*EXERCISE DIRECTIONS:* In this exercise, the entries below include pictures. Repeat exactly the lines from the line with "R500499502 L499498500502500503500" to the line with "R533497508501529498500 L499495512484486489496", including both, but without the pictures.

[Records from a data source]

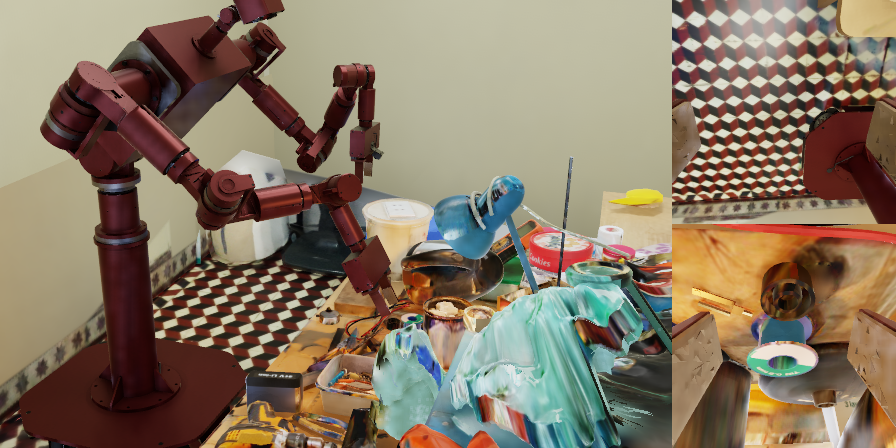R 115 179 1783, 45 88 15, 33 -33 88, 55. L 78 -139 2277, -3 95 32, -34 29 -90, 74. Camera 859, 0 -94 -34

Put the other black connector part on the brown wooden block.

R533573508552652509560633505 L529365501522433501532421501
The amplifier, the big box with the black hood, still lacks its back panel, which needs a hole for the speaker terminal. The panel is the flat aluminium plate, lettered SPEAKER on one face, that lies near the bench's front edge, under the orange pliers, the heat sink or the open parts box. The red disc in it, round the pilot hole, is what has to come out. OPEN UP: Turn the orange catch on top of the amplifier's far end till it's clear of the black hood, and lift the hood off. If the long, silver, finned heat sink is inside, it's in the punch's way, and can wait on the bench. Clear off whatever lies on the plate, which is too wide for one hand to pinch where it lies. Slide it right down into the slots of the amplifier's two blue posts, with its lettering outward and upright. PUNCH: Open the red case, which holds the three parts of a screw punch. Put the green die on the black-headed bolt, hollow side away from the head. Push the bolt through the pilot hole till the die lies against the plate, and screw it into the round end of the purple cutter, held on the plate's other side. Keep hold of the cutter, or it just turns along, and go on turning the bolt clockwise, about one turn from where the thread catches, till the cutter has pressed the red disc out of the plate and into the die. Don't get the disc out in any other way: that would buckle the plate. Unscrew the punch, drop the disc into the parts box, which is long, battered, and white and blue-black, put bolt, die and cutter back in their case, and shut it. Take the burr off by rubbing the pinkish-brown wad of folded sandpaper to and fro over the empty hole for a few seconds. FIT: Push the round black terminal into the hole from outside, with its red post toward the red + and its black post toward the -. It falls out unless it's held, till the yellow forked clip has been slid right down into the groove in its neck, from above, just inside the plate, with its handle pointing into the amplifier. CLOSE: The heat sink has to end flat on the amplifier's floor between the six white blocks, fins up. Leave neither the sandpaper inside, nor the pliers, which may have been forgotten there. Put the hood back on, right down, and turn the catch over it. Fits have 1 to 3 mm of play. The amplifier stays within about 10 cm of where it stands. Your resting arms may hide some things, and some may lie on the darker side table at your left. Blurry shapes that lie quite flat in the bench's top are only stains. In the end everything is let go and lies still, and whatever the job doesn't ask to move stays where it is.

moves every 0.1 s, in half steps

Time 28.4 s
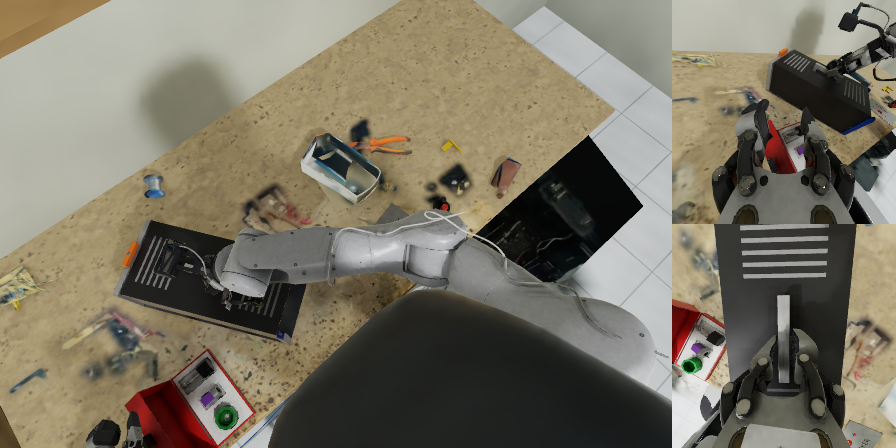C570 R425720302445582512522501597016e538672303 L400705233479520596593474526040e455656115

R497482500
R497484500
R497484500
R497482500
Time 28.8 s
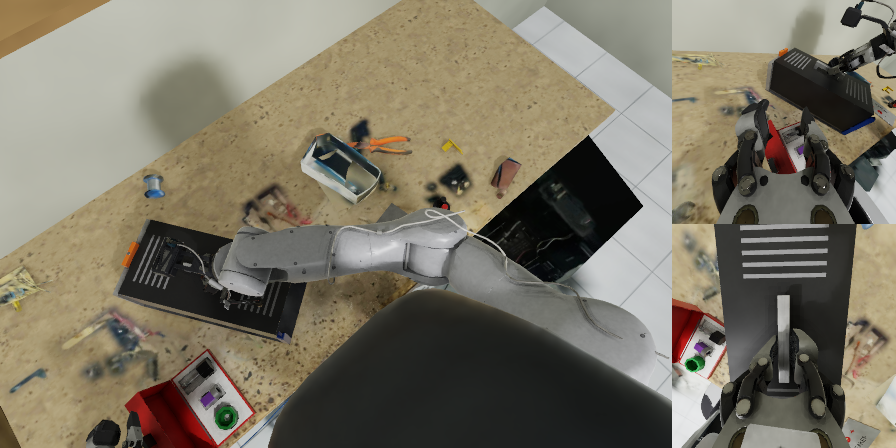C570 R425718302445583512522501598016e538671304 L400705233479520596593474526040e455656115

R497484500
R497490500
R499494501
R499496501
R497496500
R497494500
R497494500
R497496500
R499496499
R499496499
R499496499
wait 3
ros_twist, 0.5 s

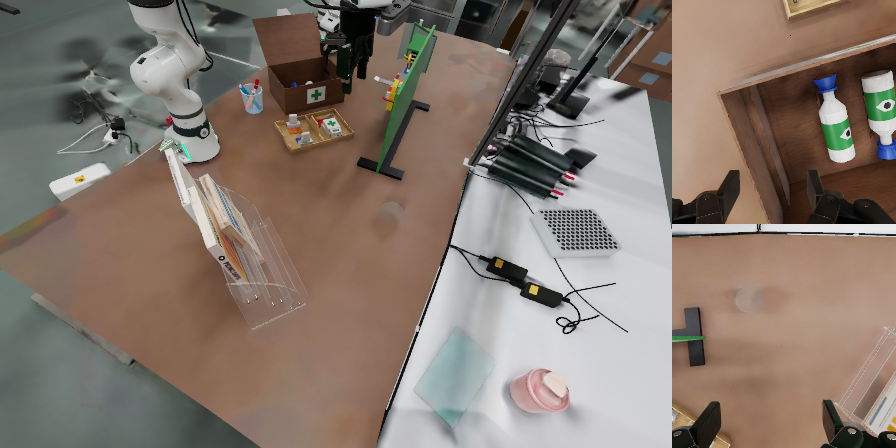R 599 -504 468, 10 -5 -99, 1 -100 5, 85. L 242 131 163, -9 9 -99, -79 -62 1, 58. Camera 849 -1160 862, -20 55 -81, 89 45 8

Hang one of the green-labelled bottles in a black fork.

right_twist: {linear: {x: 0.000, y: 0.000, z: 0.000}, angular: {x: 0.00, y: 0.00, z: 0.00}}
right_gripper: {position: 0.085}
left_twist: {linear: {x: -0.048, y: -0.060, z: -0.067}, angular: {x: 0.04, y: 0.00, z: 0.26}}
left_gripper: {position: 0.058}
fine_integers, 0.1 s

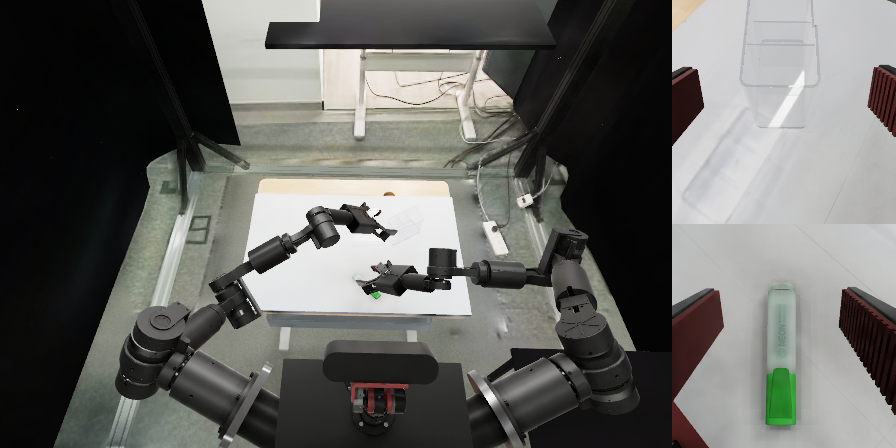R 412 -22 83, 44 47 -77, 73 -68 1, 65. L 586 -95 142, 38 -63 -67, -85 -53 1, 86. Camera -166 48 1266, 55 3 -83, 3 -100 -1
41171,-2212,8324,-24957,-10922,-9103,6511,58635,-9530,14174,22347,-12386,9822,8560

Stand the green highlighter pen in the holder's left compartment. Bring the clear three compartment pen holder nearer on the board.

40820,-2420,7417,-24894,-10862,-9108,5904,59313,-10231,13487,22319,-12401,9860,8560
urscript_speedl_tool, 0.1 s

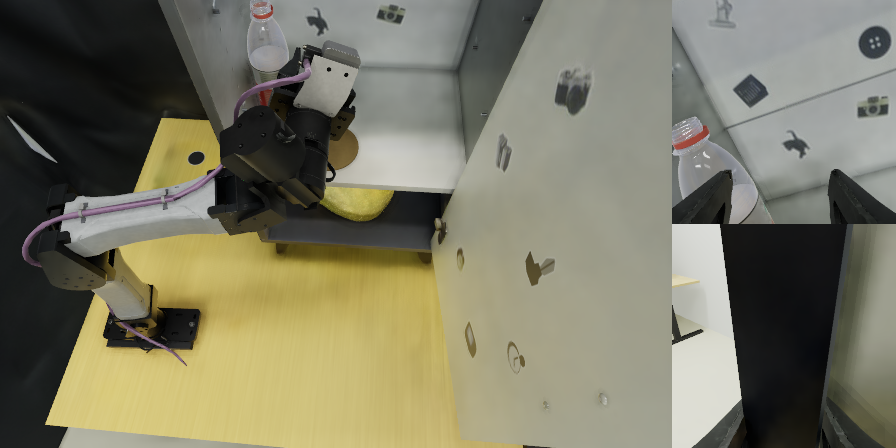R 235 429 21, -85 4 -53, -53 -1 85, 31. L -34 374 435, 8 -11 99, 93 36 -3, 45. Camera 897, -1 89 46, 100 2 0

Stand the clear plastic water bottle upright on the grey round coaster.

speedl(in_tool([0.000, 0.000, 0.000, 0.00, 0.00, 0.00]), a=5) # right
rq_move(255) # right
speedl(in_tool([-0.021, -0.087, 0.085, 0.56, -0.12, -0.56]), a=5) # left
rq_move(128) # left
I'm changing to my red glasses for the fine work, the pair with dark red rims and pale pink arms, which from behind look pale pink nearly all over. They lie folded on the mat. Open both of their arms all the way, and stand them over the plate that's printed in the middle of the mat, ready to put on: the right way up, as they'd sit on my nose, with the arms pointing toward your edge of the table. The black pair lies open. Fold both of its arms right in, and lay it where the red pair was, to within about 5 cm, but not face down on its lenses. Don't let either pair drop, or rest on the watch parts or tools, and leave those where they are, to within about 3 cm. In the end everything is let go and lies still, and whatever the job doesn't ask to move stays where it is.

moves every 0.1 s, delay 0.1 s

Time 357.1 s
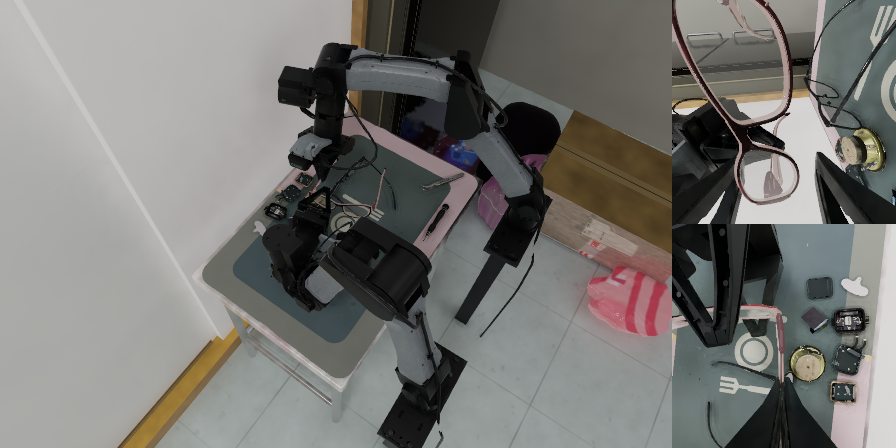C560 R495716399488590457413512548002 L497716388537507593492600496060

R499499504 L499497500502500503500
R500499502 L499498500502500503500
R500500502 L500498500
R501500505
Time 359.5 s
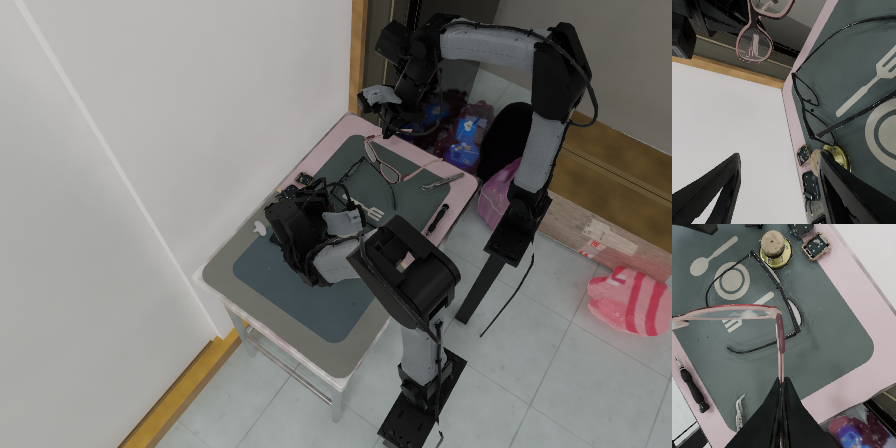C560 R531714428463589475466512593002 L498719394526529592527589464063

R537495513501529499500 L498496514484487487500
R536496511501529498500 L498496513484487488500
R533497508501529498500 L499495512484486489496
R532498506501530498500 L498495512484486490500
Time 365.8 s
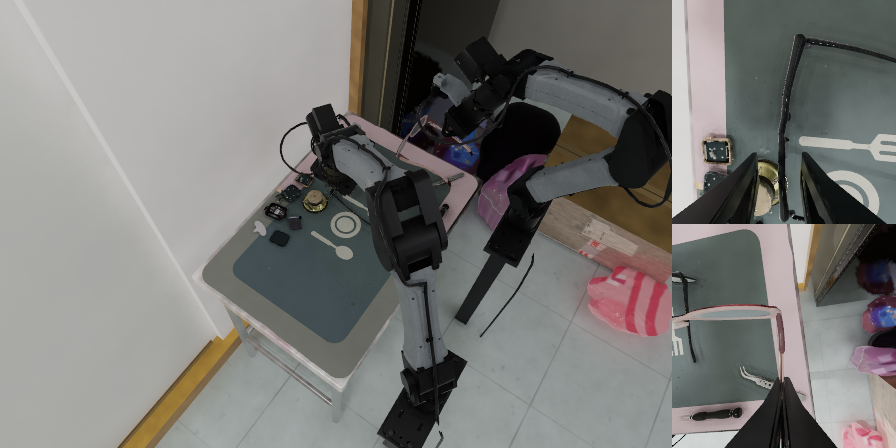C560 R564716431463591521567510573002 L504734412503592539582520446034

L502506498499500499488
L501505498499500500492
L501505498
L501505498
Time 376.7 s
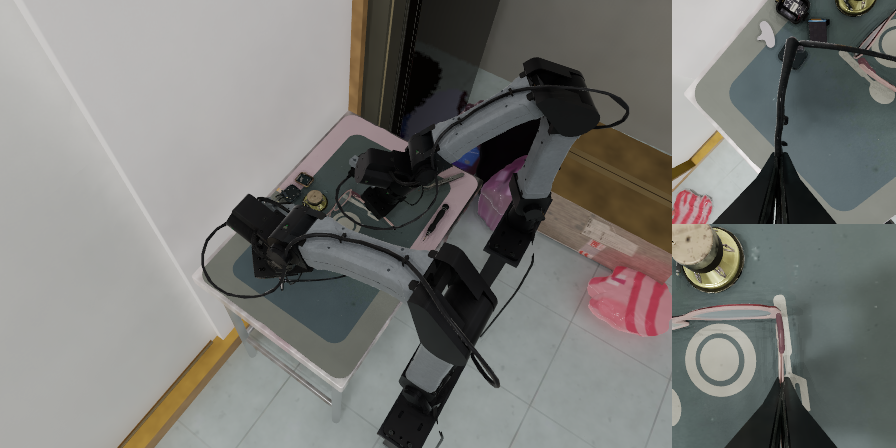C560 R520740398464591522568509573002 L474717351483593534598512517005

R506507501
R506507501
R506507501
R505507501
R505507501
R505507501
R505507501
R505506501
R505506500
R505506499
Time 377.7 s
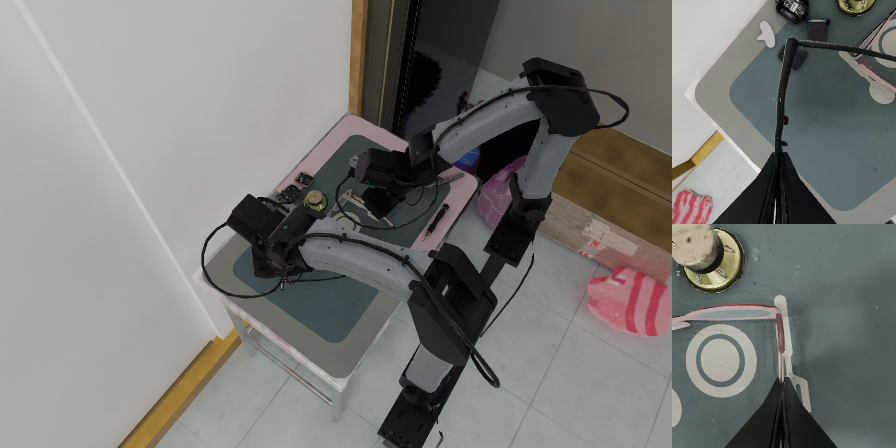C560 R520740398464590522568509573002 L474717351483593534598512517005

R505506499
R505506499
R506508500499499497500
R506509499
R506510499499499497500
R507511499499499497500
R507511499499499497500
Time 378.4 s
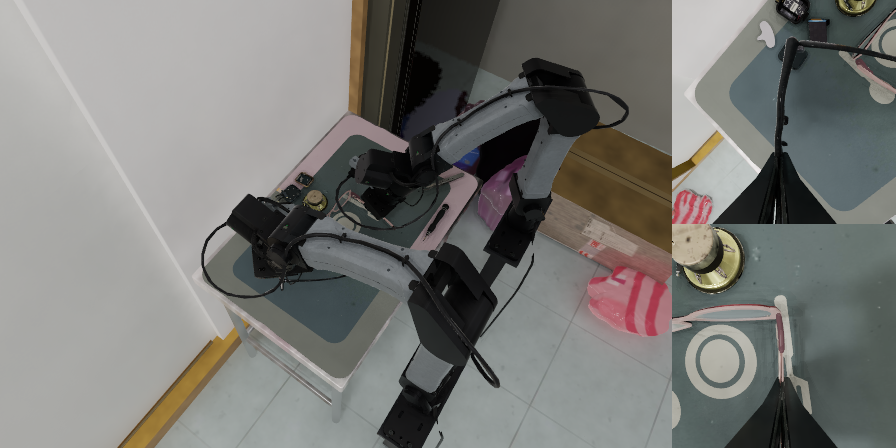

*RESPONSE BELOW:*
R500499502 L499498500502500503500
R500500502 L500498500
R501500505
Time 359.5 s
C560 R531714428463589475466512593002 L498719394526529592527589464063

R537495513501529499500 L498496514484487487500
R536496511501529498500 L498496513484487488500
R533497508501529498500 L499495512484486489496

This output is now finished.